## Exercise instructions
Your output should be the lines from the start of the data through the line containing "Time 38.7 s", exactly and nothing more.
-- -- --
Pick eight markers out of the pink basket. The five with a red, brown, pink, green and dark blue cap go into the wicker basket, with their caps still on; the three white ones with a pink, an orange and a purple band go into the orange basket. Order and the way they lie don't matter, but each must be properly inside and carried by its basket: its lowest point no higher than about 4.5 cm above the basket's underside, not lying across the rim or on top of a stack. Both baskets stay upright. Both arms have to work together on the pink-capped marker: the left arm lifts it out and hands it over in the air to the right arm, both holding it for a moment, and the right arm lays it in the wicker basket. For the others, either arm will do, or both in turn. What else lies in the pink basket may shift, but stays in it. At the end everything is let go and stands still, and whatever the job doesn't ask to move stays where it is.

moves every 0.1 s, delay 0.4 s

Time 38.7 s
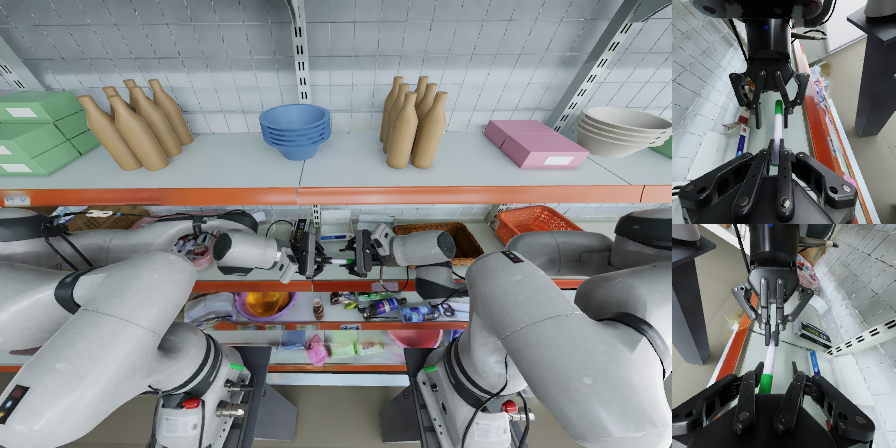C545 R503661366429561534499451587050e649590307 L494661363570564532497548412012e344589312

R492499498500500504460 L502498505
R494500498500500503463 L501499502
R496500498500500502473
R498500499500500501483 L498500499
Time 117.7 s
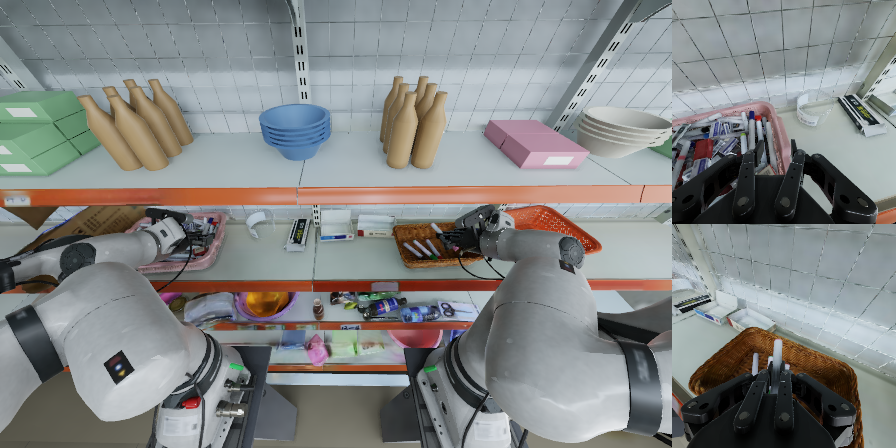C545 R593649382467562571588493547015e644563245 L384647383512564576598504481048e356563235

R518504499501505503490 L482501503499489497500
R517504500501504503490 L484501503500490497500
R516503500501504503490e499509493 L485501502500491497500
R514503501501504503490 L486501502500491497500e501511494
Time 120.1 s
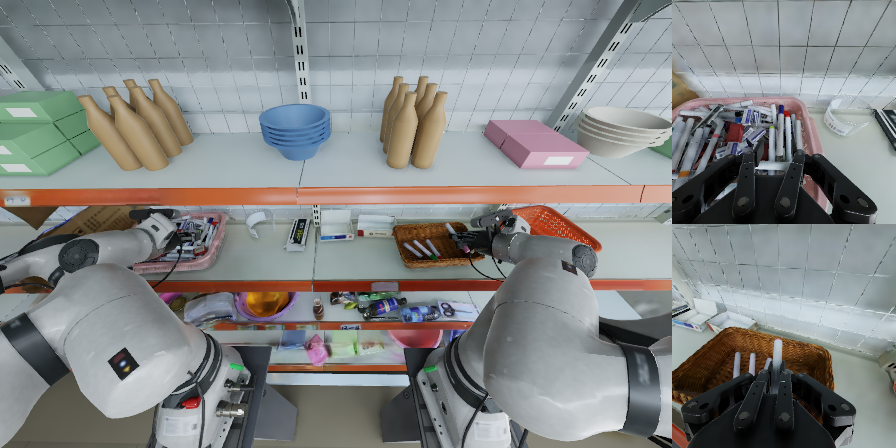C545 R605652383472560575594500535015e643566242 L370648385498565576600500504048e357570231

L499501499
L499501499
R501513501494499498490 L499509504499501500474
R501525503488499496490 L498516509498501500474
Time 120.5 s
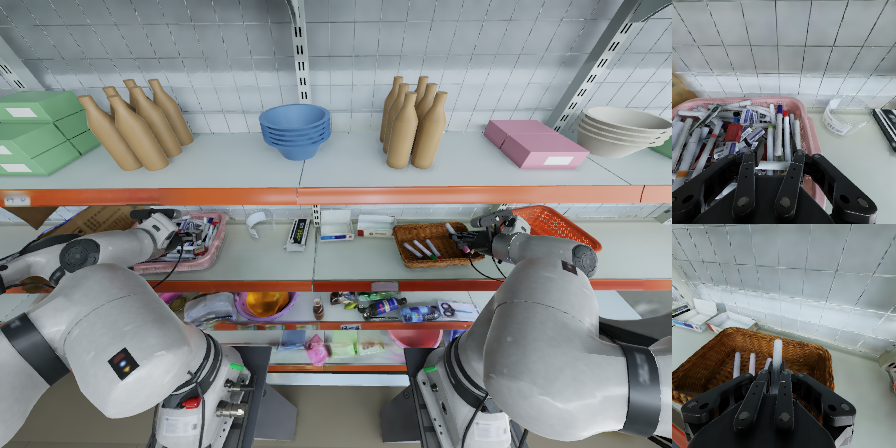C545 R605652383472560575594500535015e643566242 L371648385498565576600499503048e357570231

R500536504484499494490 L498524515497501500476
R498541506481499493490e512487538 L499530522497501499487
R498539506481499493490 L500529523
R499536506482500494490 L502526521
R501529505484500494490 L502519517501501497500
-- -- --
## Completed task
Pick eight markers out of the pink basket. The five with a red, brown, pink, green and dark blue cap go into the wicker basket, with their caps still on; the three white ones with a pink, an orange and a purple band go into the orange basket. Order and the way they lie don't matter, but each must be properly inside and carried by its basket: its lowest point no higher than about 4.5 cm above the basket's underside, not lying across the rim or on top of a stack. Both baskets stay upright. Both arms have to work together on the pink-capped marker: the left arm lifts it out and hands it over in the air to the right arm, both holding it for a moment, and the right arm lays it in the wicker basket. For the others, either arm will do, or both in turn. What else lies in the pink basket may shift, but stays in it. At the end everything is let go and stands still, and whatever the job doesn't ask to move stays where it is.

moves every 0.1 s, delay 0.4 s

Time 38.7 s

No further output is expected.